Background: Cytoskeleton anchoring of conformational mutant-like p53 is prominent in
human senescent cells. The present research investigated the structural basis of vimentin cytoskeleton-
anchoring of human p53.
Method: GFP-fused wild type p53, mutant p53, those of the various truncated isoforms including
p53β and p47, were expressed in the vimentin-expressing cells: mouse fibroblasts, COS-7 cells,
young and senescent human fibroblasts, and HeLa cells (non-vimentin-expressing).
Result: A cancer-specific mutant p53V143A-GFP expressed in mouse fibroblasts, exclusively anchored
on the vimentin cytoskeleton. Class I mutant p53R175C-GFP and class II mutant
p53R175S-GFP localized in the nuclei of COS-7 cells. A class III mutant p53R175X-GFP (X: D, F,
W or Y), cancer-specific mutant p53V143A-GFP and p53R249S-GFP, exclusively anchored on the
vimentin cytoskeleton of COS-7 cells.
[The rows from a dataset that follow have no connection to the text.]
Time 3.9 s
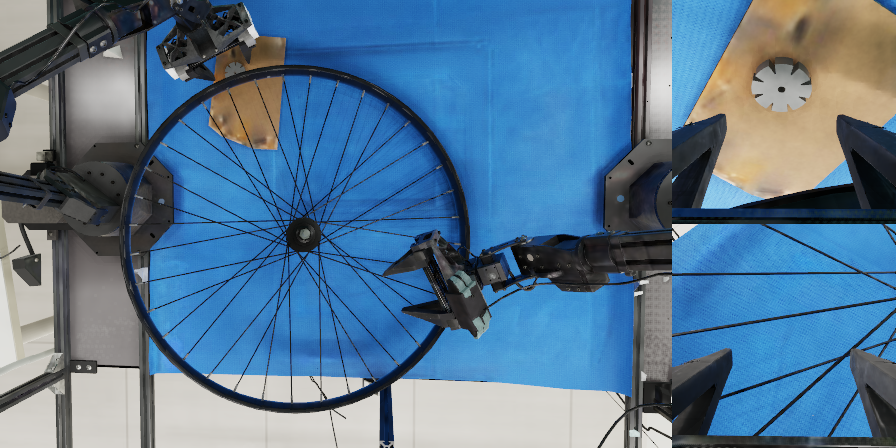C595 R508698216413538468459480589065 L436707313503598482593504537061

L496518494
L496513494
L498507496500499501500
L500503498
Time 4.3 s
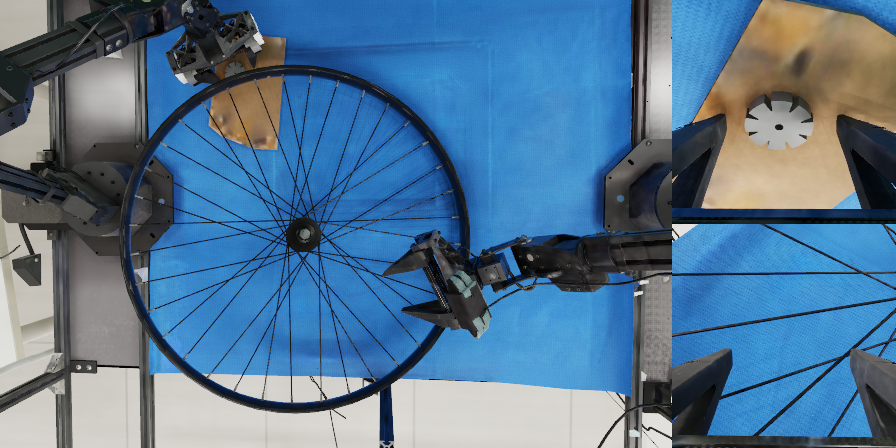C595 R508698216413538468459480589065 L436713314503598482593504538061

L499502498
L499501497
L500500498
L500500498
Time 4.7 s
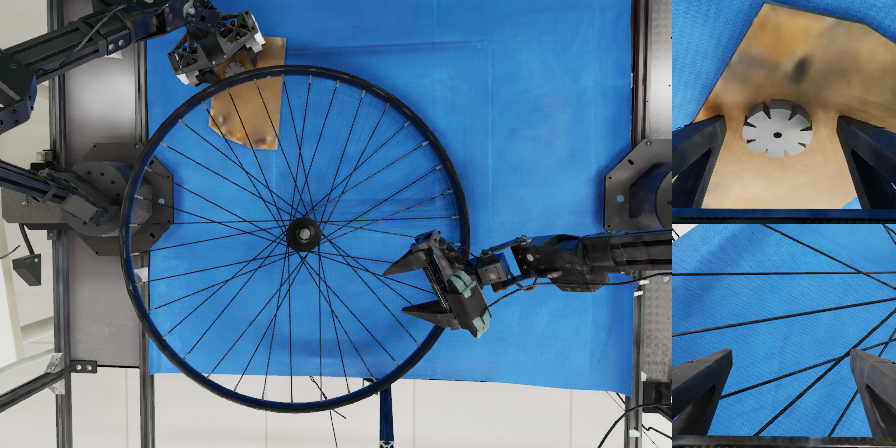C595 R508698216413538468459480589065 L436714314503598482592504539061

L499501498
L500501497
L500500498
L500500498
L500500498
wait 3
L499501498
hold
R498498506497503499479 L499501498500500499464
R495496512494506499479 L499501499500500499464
The deletions of p53R249S and p53V143A at the Cterminus
(ΔC63) exclusively promoted the nuclear import of the deleted mutant p53 in COS-7 and
HeLa cells, whereas the deletions at the N-terminus (ΔN40) or C-terminus (ΔC33) were ineffective.
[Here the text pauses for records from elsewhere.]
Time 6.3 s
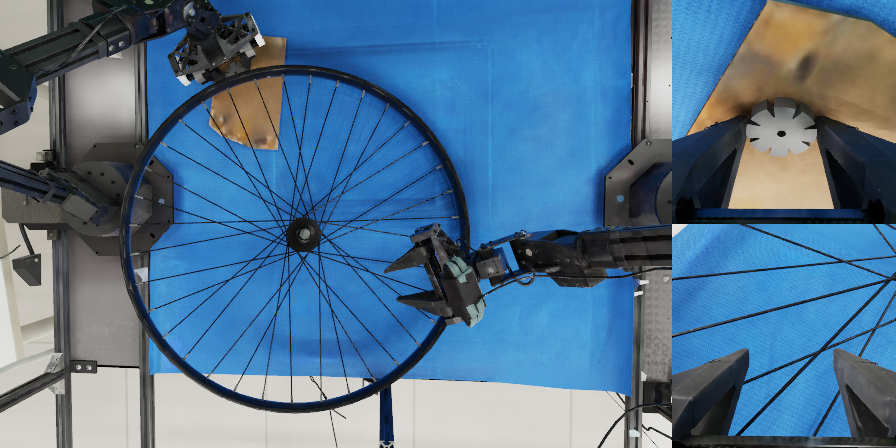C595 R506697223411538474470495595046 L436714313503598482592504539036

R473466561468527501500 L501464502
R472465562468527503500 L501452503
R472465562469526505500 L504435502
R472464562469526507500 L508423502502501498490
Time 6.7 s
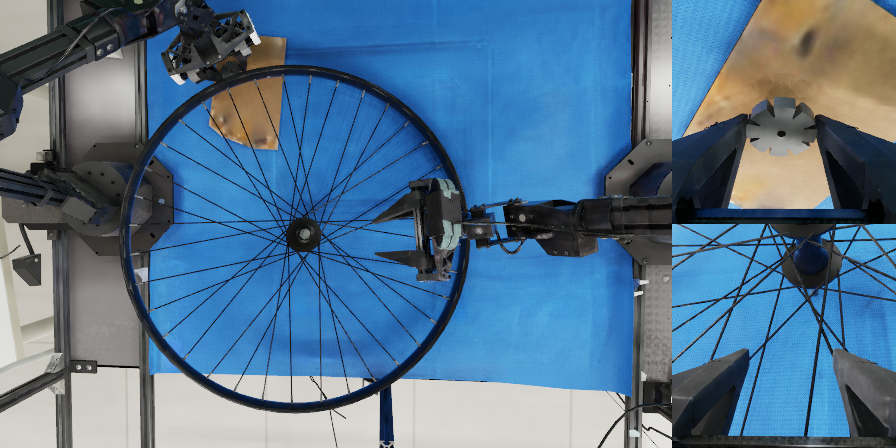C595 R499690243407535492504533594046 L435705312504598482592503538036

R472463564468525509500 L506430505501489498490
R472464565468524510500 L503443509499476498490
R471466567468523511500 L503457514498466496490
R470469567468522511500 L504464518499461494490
Thus, the cancer-specific mutant p53R249S and p53V143A adopt distinct mutant conformation and
thereby the C-terminal region (aa331-360) potently interacts with the vimentin cytoskeleton and
HeLa cells' cytoskeleton. Wild type p53-GFP exclusively localized in the nuclei of growing young
fibroblast, in contrast to the significant cytoplasmic retention in senescent human fibroblasts. The
deletion of p53 at the N-terminus or at the C-terminus (ΔN40 or ΔC63) results in a significant nuclear
import of the shorter isoforms, p53β and p47.
Conclusion: Senescent fibroblasts promote p53 to adopt a hotspot mutant like-conformation which
significantly overrides the nuclear import due to the potent cytoskeleton-anchoring. Interestingly,
the shorter p53 isoforms can escape from the cytoskeleton-anchoring.